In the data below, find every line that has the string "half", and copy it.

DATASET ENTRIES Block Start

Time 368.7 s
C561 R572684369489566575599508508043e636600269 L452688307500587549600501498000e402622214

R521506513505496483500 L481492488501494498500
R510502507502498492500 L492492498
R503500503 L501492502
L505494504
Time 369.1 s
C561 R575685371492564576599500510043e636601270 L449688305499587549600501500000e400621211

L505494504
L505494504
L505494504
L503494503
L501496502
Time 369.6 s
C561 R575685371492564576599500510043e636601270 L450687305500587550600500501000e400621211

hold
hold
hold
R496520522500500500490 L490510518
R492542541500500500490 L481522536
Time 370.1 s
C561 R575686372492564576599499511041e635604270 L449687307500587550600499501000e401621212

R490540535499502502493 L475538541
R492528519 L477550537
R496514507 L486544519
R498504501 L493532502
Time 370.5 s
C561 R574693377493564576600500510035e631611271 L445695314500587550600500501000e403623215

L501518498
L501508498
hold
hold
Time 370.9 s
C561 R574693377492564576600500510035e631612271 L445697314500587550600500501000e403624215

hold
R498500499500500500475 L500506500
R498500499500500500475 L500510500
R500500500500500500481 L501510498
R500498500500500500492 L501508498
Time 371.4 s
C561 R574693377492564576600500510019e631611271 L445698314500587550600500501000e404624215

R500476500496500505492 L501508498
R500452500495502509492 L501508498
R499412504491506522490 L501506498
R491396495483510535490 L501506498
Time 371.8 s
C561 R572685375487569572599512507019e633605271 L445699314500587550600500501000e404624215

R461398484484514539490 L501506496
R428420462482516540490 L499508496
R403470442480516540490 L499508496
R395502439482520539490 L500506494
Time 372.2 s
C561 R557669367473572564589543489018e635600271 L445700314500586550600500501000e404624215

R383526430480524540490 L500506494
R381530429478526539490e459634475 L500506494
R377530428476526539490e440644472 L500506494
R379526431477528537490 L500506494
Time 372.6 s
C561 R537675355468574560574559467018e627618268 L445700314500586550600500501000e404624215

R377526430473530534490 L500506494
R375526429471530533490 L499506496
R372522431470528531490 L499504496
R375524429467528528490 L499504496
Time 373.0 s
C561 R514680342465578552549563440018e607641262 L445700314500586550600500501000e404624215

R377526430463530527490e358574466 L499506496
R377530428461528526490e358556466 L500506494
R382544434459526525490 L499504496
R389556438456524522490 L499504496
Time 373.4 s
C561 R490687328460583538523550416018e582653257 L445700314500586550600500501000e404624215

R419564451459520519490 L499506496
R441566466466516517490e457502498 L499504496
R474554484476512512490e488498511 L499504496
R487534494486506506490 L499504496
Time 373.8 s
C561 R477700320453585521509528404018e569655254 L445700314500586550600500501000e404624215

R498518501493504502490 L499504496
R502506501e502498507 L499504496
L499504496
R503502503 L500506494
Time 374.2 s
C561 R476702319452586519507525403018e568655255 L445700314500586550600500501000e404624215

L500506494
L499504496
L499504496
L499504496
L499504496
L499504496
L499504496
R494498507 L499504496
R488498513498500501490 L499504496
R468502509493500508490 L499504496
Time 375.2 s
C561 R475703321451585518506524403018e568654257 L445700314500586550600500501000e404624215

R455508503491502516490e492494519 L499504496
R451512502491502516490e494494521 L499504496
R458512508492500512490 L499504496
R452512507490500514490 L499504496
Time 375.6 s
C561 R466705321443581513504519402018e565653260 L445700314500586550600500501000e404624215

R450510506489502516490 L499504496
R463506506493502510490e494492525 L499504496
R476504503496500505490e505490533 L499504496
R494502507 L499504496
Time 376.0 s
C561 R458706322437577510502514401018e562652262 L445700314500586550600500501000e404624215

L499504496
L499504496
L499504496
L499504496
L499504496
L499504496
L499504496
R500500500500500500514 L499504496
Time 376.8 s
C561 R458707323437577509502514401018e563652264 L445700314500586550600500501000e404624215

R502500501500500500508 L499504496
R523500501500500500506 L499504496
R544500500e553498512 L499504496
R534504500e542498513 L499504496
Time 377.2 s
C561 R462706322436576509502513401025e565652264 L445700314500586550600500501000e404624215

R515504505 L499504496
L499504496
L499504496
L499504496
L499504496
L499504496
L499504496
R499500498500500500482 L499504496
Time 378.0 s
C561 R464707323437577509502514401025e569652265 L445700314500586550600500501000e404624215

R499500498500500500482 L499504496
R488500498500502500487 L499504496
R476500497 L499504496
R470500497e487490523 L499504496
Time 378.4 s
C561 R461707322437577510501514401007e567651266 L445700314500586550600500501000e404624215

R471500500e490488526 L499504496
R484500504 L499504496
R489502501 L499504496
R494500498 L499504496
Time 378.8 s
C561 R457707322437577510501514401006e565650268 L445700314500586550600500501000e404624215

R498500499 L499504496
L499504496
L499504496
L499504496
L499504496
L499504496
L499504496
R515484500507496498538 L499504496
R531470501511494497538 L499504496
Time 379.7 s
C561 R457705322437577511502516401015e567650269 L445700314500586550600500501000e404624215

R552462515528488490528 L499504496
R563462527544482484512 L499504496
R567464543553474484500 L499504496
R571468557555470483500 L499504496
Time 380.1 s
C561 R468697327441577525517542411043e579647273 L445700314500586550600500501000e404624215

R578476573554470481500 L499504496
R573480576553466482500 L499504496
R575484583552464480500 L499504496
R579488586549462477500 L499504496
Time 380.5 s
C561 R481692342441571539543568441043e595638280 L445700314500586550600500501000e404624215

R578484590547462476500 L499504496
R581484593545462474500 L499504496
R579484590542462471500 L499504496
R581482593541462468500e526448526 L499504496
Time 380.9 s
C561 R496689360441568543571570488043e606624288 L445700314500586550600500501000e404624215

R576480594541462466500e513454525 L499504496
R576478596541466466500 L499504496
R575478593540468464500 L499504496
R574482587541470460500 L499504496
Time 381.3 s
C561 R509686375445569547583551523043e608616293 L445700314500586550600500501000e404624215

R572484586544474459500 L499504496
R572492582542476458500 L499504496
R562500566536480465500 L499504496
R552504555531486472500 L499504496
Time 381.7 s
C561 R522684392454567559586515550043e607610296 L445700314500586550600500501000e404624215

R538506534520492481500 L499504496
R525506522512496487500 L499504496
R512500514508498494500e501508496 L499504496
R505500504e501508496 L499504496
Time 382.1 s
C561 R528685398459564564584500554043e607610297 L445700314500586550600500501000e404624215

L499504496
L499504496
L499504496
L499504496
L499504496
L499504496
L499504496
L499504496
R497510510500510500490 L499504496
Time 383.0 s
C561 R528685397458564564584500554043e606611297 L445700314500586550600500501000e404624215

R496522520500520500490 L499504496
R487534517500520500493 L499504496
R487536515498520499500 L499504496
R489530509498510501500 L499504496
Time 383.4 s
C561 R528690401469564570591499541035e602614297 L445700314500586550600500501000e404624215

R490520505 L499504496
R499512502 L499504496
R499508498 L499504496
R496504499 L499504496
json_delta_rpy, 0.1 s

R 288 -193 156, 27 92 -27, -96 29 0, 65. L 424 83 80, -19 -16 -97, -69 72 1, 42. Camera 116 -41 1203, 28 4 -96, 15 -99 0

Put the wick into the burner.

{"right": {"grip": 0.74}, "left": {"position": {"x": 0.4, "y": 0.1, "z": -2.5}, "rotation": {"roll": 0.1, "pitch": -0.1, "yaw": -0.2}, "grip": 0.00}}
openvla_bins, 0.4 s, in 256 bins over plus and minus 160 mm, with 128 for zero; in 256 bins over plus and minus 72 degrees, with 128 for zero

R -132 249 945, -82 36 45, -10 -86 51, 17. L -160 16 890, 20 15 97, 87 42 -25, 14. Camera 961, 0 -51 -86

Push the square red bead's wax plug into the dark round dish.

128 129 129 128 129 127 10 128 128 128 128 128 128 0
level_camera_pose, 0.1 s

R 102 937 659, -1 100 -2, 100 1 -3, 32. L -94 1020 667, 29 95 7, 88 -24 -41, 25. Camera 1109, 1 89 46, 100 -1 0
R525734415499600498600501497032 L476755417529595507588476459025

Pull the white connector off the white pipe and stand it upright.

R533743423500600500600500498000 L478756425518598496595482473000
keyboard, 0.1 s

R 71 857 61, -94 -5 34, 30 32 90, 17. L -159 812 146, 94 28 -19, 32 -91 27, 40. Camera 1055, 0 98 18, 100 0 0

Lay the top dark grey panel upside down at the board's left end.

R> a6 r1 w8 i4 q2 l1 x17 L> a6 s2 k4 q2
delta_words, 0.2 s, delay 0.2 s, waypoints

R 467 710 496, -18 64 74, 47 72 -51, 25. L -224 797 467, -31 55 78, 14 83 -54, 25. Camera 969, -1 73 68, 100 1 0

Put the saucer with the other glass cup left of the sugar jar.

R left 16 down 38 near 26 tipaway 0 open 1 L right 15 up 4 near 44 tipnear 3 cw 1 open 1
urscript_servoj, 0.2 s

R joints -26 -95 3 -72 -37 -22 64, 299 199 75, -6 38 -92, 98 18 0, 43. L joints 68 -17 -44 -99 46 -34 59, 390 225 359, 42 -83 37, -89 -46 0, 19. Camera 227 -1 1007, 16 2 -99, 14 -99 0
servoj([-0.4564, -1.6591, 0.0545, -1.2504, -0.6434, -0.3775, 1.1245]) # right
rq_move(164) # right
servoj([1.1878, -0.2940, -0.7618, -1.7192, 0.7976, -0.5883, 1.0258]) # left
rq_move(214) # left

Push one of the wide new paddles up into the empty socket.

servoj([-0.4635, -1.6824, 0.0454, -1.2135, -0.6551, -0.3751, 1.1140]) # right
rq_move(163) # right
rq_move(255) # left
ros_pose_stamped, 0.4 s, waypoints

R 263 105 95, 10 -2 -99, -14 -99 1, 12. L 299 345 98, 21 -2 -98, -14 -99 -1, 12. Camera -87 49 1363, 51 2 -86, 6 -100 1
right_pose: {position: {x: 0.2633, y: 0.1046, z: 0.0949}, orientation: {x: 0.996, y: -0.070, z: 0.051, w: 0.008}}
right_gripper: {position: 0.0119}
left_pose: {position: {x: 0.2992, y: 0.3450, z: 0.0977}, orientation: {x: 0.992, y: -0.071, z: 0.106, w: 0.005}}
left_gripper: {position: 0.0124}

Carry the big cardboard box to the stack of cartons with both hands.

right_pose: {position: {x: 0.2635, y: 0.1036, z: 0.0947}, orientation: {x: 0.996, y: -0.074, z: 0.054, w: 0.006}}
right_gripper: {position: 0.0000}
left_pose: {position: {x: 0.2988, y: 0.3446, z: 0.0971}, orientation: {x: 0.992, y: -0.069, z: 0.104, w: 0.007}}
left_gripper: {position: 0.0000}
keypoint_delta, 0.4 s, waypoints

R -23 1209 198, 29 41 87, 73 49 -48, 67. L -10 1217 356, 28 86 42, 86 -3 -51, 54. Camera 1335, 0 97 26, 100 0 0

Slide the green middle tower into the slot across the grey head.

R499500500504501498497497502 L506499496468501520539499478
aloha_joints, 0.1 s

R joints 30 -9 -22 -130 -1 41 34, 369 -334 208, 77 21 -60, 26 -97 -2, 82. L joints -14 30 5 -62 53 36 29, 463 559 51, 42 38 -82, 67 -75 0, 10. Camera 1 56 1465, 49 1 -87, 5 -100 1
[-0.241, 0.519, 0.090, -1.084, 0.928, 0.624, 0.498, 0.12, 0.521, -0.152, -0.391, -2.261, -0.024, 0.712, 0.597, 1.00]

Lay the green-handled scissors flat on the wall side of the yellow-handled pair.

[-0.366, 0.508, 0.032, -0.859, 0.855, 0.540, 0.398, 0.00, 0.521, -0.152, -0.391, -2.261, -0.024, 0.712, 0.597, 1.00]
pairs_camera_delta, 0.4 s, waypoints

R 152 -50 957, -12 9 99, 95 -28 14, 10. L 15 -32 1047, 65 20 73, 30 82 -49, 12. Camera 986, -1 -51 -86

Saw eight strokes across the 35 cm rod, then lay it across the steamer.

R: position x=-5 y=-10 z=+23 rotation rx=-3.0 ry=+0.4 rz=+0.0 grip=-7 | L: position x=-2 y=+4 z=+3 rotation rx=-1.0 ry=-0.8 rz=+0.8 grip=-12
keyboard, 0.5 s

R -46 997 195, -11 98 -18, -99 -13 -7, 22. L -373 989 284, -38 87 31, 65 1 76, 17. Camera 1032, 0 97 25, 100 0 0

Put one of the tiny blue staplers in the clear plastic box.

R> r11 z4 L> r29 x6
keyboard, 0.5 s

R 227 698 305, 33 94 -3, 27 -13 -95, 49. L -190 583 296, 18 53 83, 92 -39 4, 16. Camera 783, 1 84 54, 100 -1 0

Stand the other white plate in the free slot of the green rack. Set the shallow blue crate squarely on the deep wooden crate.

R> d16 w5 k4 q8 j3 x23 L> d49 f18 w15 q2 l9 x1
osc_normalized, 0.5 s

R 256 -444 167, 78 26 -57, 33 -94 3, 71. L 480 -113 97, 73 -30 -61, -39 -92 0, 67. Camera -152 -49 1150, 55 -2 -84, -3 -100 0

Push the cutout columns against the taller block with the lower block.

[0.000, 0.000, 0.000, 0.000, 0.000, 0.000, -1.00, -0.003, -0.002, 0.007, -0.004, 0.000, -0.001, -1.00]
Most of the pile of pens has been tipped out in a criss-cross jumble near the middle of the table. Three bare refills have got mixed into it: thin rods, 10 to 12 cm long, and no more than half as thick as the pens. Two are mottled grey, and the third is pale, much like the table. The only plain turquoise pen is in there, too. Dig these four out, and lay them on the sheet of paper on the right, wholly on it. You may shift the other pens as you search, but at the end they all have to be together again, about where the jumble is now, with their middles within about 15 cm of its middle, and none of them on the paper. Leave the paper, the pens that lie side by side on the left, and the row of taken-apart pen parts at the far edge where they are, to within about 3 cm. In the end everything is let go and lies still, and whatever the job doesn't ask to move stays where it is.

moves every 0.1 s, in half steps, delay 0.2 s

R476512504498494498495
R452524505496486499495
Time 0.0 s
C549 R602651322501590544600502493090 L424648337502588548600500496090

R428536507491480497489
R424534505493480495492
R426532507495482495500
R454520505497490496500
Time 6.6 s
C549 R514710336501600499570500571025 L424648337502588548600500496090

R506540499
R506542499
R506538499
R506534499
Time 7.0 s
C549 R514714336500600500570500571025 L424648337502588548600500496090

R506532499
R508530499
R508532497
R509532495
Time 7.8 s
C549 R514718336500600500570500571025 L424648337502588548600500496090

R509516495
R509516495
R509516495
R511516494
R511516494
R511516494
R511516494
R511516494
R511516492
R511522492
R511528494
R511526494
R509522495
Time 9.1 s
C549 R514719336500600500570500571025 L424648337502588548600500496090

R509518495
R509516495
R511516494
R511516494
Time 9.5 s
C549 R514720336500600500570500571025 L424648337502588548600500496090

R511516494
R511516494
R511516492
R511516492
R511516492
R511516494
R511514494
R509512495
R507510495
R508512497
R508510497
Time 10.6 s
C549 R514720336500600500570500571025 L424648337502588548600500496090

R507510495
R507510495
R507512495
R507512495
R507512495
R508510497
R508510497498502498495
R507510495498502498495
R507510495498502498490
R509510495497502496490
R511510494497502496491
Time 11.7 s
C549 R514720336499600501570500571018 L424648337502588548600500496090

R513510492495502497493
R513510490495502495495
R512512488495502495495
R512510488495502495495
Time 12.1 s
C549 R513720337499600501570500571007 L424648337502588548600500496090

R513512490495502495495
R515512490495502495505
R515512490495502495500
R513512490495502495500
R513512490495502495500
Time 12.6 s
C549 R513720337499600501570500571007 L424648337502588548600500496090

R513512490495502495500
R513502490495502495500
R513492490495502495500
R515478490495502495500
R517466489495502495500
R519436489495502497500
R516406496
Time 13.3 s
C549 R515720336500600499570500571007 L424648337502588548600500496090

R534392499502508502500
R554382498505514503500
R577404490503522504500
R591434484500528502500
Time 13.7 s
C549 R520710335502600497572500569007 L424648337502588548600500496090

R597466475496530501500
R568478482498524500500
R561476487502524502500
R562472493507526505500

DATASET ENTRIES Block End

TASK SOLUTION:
Most of the pile of pens has been tipped out in a criss-cross jumble near the middle of the table. Three bare refills have got mixed into it: thin rods, 10 to 12 cm long, and no more than half as thick as the pens. Two are mottled grey, and the third is pale, much like the table. The only plain turquoise pen is in there, too. Dig these four out, and lay them on the sheet of paper on the right, wholly on it. You may shift the other pens as you search, but at the end they all have to be together again, about where the jumble is now, with their middles within about 15 cm of its middle, and none of them on the paper. Leave the paper, the pens that lie side by side on the left, and the row of taken-apart pen parts at the far edge where they are, to within about 3 cm. In the end everything is let go and lies still, and whatever the job doesn't ask to move stays where it is.
moves every 0.1 s, in half steps, delay 0.2 s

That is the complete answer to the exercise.